There is a recurring image in her letters to Bowles—the brimming cup, the lashes holding their tear—that suggests her incommunicable emotional surplus. Her feelings were so far in excess of any conceivable relationship or social context that they could not possibly be discharged; but they had to be. One of the ways she resolved this torment was to make her private agony the point of departure for a generalized treatment of human desire as such.

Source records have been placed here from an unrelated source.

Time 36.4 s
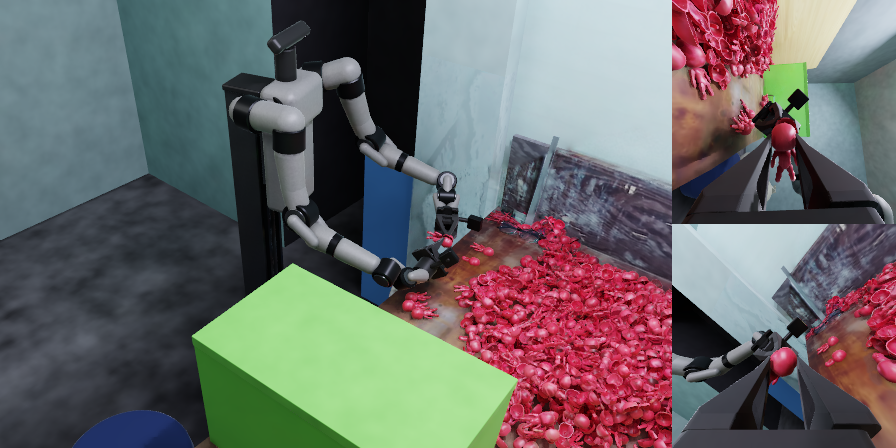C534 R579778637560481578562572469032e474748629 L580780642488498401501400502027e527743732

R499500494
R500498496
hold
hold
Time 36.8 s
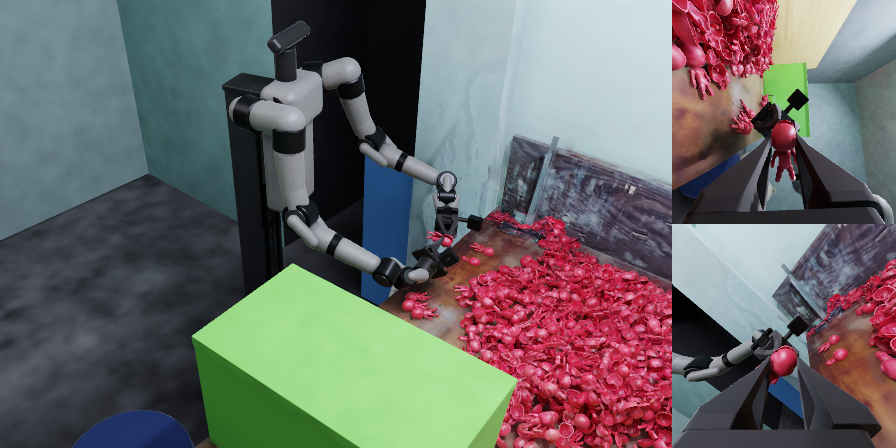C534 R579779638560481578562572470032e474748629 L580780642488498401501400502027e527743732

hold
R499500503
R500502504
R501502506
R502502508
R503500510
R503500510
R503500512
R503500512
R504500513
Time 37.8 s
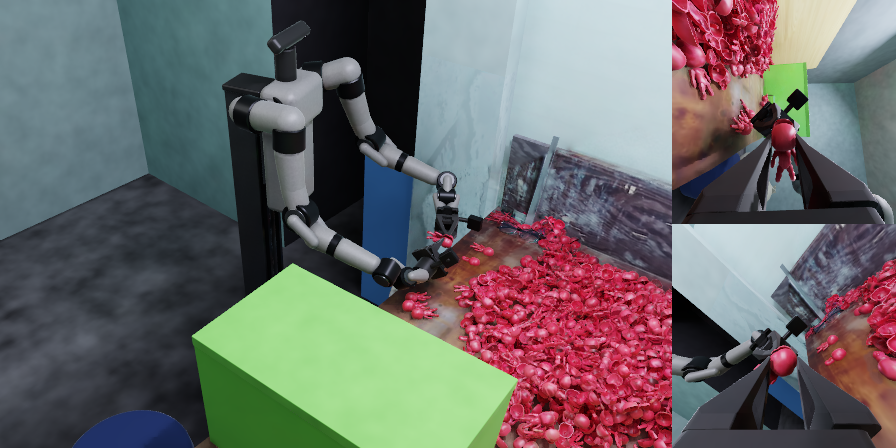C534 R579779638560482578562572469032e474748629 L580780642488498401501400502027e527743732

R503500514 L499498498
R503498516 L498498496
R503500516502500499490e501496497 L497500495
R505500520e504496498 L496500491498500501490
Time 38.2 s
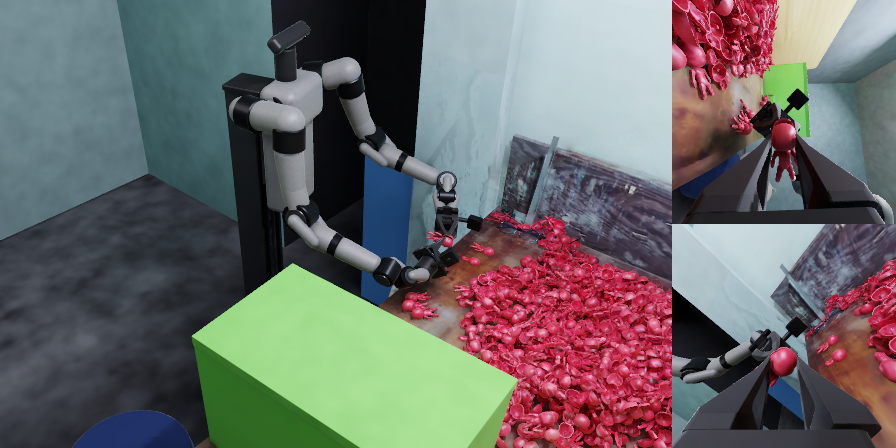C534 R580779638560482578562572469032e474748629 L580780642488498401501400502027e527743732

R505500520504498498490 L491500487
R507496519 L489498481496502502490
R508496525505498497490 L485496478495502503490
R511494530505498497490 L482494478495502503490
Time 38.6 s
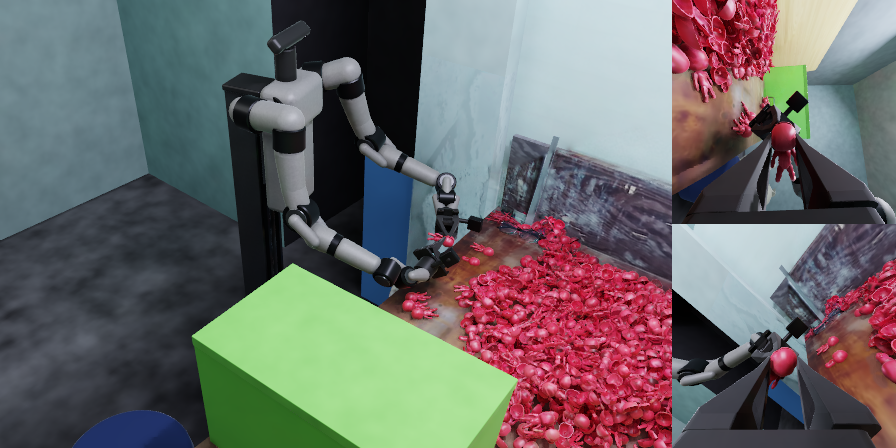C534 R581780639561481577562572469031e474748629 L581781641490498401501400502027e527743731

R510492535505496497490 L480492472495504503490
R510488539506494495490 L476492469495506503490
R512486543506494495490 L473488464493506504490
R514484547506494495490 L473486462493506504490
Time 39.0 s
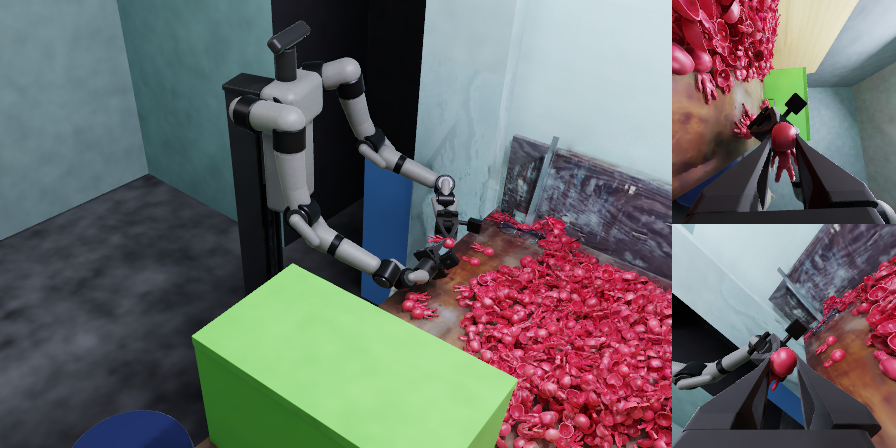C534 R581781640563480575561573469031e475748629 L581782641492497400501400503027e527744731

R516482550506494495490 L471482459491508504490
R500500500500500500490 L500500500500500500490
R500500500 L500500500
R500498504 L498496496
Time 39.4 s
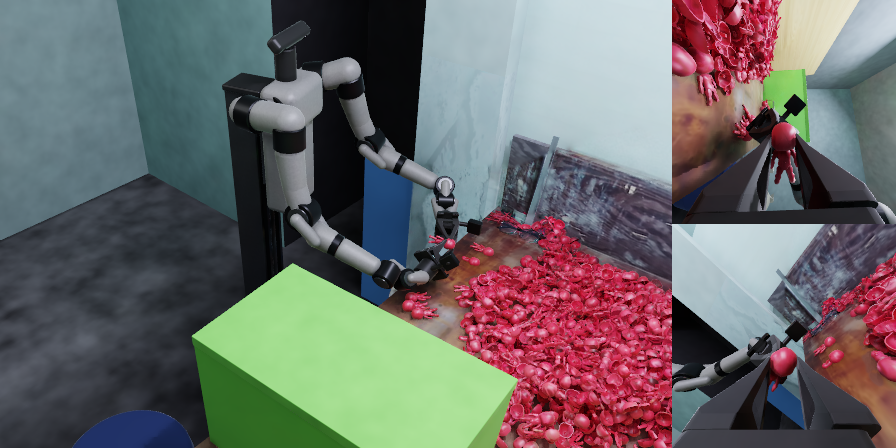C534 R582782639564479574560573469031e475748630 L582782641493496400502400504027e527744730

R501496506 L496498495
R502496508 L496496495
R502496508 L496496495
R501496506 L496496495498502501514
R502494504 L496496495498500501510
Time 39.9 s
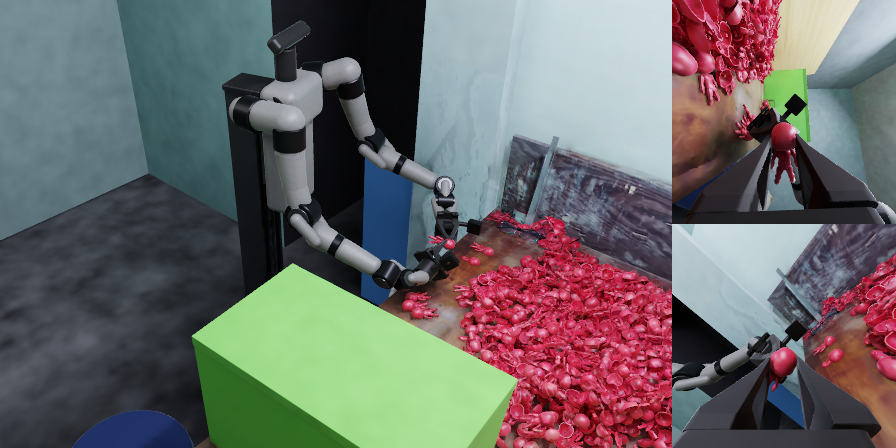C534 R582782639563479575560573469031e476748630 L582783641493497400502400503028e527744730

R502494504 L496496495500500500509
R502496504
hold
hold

Another was to simply seize the power she didn’t have, as when, in her most muscular treatment of the lost-at-sea material, she assured her suffering friend:
Should you but fail at – Sea –
In sight of me – *121
Or doomed lie –
Next Sun – to die –
Or rap – at Paradise – unheard –
I’d harass God –
Until He let you in!
Fr275
Some may wish to dismiss this poem, surely not one of Dickinson’s best, as pointlessly hypothetical and vaunting. It would be wiser to take it as exercise, practice, by which the tiny “Marchioness” lifted herself into power, boldness, creativity. If she could save Mr. Bowles, she would appropriate not only his range and command but God’s as well. Dickinson belonged to that select group who find their way to supreme mastery by being as generous as they are daring and egotistical.
A Bi
rth
As Bowles brought all this to the surface, Sue brought something else by a very different route.
By now the Evergreens’ interior life had become a world in itself. Unlike the Homestead, where space was defined by stately dimensions and heavy Empire furniture, Sue and Austin’s smaller rooms aimed at an up-to-date jewel-box effect—an exhibition of privacy and comfort organized around high-definition kitsch, including a statuette of Cupid and Psyche in rapturous embrace. Like Samuel, Austin had become an habitué of New York’s leading galleries, yearning for pieces he couldn’t afford yet feeling (in Sue’s words) “he must have them.” This itch became so well known that Mary Clemmer Ames slyly glanced at it in one of her New York letters to the Republican: “There are at least two pairs of eyes in Amherst . . . which would gaze delighted on Ginoux’s latest and greatest picture, ‘Indian Summer.’” Régis Gignoux, a landscapist specializing in snow scenes, was a great favorite at the Evergreens.